Reading a new book by the Zen teacher Tenshin Reb Anderson on the six paramita practices, methods to train to awaken oneself, something caught my eye. These practices, which literally mean ‘going beyond’, could be interpreted as going beyond suffering, something I felt acutely, but also transcending our ideas of ourselves. Practicing paramitas, the book suggested, could liberate one from the maze of ignorance and misery to a place of serenity, and initiate the right action in response. One mindful practice that spoke to me was kshanthi paramita, the perfection of patience.

Patience, as Tenshin Anderson explains, “is not attempting to control our experience, . . . [by] trying to get away from physical and emotional discomfort. It is the ability to sit calmly in the center of all suffering.” Patience allows us to respond to a difficult situation in a kind, flexible, and skillful way.
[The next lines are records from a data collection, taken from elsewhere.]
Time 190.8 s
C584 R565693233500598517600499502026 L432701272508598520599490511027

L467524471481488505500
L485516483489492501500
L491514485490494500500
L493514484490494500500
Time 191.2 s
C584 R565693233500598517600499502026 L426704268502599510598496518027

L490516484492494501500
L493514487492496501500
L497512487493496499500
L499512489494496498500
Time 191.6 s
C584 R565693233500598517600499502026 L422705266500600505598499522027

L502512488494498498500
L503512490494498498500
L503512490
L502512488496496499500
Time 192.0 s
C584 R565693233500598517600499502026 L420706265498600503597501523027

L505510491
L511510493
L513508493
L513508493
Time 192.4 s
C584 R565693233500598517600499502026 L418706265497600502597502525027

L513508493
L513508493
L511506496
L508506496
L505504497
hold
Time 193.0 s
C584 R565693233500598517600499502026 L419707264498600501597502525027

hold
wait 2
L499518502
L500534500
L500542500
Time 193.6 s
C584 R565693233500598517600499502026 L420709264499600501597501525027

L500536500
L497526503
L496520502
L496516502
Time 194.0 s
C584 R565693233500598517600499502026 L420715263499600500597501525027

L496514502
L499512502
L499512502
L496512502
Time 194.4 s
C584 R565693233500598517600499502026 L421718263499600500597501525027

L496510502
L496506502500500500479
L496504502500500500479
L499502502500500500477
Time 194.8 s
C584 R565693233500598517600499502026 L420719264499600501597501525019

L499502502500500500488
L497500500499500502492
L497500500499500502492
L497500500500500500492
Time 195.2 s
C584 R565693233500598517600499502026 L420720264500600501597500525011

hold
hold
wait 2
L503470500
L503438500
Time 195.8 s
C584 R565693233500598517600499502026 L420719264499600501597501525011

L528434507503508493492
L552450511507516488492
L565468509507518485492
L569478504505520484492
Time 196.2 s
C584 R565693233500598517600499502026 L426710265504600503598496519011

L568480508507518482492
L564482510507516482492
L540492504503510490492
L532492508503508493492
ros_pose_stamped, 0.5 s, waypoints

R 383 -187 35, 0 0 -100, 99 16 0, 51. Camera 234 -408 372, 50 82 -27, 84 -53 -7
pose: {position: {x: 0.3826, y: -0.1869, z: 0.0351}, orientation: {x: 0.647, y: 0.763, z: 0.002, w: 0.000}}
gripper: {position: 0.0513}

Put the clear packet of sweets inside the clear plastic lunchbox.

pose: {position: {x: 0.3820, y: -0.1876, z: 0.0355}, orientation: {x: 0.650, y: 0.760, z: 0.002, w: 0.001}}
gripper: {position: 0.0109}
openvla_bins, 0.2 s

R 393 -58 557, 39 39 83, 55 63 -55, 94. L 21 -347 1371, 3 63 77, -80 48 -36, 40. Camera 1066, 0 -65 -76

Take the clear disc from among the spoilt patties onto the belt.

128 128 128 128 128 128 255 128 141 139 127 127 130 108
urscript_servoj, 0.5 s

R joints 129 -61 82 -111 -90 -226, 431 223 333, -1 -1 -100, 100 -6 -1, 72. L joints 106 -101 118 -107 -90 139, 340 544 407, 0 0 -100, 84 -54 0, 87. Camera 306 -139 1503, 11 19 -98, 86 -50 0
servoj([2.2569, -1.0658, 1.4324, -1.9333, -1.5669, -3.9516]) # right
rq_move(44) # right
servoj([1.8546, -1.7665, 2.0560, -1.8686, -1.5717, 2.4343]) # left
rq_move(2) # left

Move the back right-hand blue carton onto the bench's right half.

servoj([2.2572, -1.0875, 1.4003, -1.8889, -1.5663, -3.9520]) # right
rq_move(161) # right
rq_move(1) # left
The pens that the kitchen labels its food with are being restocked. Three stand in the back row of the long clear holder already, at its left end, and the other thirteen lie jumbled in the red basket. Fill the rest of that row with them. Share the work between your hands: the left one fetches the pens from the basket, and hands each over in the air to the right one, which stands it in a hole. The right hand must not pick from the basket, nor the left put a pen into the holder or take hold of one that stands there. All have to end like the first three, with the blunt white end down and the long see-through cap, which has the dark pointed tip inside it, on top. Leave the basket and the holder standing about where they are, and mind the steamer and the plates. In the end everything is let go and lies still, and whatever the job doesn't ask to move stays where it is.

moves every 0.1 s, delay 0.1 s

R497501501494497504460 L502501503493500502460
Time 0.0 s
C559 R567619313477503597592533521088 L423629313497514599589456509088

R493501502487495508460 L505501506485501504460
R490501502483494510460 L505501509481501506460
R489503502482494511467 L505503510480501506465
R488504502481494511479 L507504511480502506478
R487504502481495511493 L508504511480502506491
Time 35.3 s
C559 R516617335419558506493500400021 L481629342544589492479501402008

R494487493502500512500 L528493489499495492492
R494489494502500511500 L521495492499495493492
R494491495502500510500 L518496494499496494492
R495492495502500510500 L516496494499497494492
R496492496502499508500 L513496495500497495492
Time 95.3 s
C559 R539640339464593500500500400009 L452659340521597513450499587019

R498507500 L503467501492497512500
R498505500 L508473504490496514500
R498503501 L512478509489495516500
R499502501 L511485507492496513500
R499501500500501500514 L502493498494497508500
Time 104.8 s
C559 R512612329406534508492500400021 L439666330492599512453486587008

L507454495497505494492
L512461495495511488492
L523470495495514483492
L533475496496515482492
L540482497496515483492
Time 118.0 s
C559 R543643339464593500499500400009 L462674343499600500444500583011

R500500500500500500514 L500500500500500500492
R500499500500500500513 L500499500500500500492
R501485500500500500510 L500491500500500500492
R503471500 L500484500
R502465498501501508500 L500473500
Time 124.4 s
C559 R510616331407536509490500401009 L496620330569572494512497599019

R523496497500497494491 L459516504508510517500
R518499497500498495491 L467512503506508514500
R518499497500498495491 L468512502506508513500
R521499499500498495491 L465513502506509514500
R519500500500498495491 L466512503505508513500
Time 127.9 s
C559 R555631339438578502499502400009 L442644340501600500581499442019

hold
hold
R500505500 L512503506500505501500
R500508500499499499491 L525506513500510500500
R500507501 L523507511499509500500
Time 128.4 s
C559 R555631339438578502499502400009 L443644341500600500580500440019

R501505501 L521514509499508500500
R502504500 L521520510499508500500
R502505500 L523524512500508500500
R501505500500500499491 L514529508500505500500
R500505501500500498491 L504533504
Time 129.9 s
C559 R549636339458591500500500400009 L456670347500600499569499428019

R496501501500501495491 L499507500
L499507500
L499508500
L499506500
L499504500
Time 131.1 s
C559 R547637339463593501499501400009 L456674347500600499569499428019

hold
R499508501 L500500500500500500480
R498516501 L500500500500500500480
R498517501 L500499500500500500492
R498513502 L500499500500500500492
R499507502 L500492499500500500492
It is not an invitation to sit passively and do nothing.

So what if my project hit a brick wall? Maybe I should approach it from a fresh angle, redo it in a way that will get through the wall, or around the wall?

So what if a child makes a mistake, detrimental as it might be at the moment? Long-term, making mistakes is often the best way to learn. And I’ll still need to be there to help them find their own way to resolve the issue.

Both situations will require patience and time to work through.